2.2.2. Hierarchical Topology

The hierarchical model presented in this work accommodates inputs that are aggregated twice. More specifically, the engineered architecture, presented in Figure 2, allows for the conversion of multiple words into a document. The first level of the model uses recurrent cell A to aggregate words into sentences, with the attention weights

α_{i}

highlighting the crucial terms within the sentence. The second level uses cell B to aggregate sentences into paragraphs, with the attention weights

β_{i}

highlighting the most critical sentences within the document.

In more formal terms, data points for this architecture are aggregate units (document) that split into n sub units

S_{i}

(sentences), each of them dividing again into

w_{i j}

inputs (words), with

j \in {1, . . ., | S_{i} |}

and

i \in {1, . ., n}

. Note that

| A |

corresponds to the number of elements in set A.

The first lower-level cell A takes inputs (words) from the text data to generate

H_{a}

, an aggregated representation of the sub unit a representing a sentence.

H_{a}

is given by

\sum α_{i} h_{i}

, where

h_{i}

is a vector of dimension

l_{a}

, representing the hidden state associated with the ith word input and

α_{i}

is the learned attention weight of the ith input. The process is repeated for the n sub units (sentences) of an aggregate unit (document).

Sequentially, the same process occurs at the upper-level where each sentence representation

H_{a}

are iteratively inputted in the upper-level cell B. The final representation of the aggregate unit (document)

H_{b}

, the upper-level equivalent of the vector

H_{a}

, is calculated as

\sum β_{j} h_{j}

, where

h_{j}

is a vector of size

l_{b}

, representing the hidden state of the cell after the jth sub unit (sentence) and

β_{j}

is the attention weight of the jth sub unit input. Both

l_{a}

and

l_{b}

are model hyper-parameters, and

α_{i}

and

β_{j}

are scalar values.

2.2.3. Regression Model Using HAN

HAN is a generic function

f (x) : R^{s \times n} \to R^{m}

, where n is the number of sub units (sentences) in a document,

s = {max}_{i} | S_{i} |, i \in 1, . . ., n,

is the maximum number of words in a sentence

S_{i}

, and m is the number of covariates of the regression model. The output of the function

f (x)

is then passed through a fully connected layer

ρ

with weight matrix

r

and bias (intercept) term

r_{0}

.

In this paper, we model the distribution of a Poisson counting variable and use the logarithmic function as the link function. It follows that

λ = η = exp (r_{0} + f (x) \cdot r) = exp (r_{0} + H_{b} \cdot r) .

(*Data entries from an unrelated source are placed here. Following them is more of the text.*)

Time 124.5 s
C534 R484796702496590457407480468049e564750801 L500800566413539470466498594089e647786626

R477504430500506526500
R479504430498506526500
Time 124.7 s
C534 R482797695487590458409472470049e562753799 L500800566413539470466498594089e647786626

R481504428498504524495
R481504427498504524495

To achieve this, we alter the design of Yang et al. (2016) by adopting a Poisson loss instead of a cross-entropy loss, the latter being more suitable to classification tasks.

2.2.4. Attention Mechanism

Attention mechanisms are an essential part of the approach we are proposing. Their contribution is two-fold. First, this mechanism enhances the model’s performance, as presented in Yang et al. (2016). Secondly, attention weights make the model’s internals understandable by an analyst. Ultimately, an analyst can extract the knowledge captured by the learning algorithm using the attention weights assigned to each element of a document. In other words, the attention mechanism replaces feature-engineering in parts, hence reducing the analyst workload during data modeling phases.

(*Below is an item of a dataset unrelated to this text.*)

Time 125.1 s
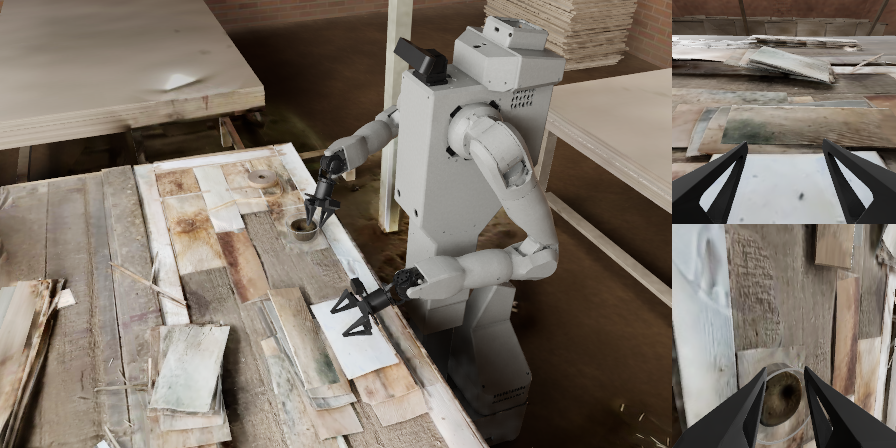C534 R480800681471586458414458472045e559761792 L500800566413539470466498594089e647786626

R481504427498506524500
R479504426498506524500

Examples of attention weights are presented in Table 1. Weights range from 0 (useless word) to 1 (very important word). Attention weights are visualized in shades of red; no color meaning 0, and solid red meaning 1. These were extracted from a HAN model trained as described in Section 2.4. It is important to note that no other feature than raw text was used. Additional information about the preprocessing steps applied to obtain the raw text is presented in Section 2.4.1.

In our work, we implemented the attention mechanism exactly as presented in the HAN architecture. The attention mechanism is illustrated in Figure 3 and corresponds to the grayed zone in Figure 2. A fully connected layer

a

, with trained parameter matrix

W_{a}^{h \times 1} \to R^{h \times 1}

, takes the hidden representations

h_{i} = f_{i - 1}^{R N N} (w_{i}) \in R^{1 \times h}, i \in 1, . . ., n

for each input

w_{i}

and assign a score

a (h_{i}) = h_{i} W_{a}

to each element of the sequence (each word of a sentence or each sentence of a paragraph). Each score

a (h_{i})

is normalized using a softmax function to obtain the attention weight defined as

α_{i} = \frac{e^{a (h_{i})}}{\sum_{i = 1}^{n} e^{a (h_{i})}} .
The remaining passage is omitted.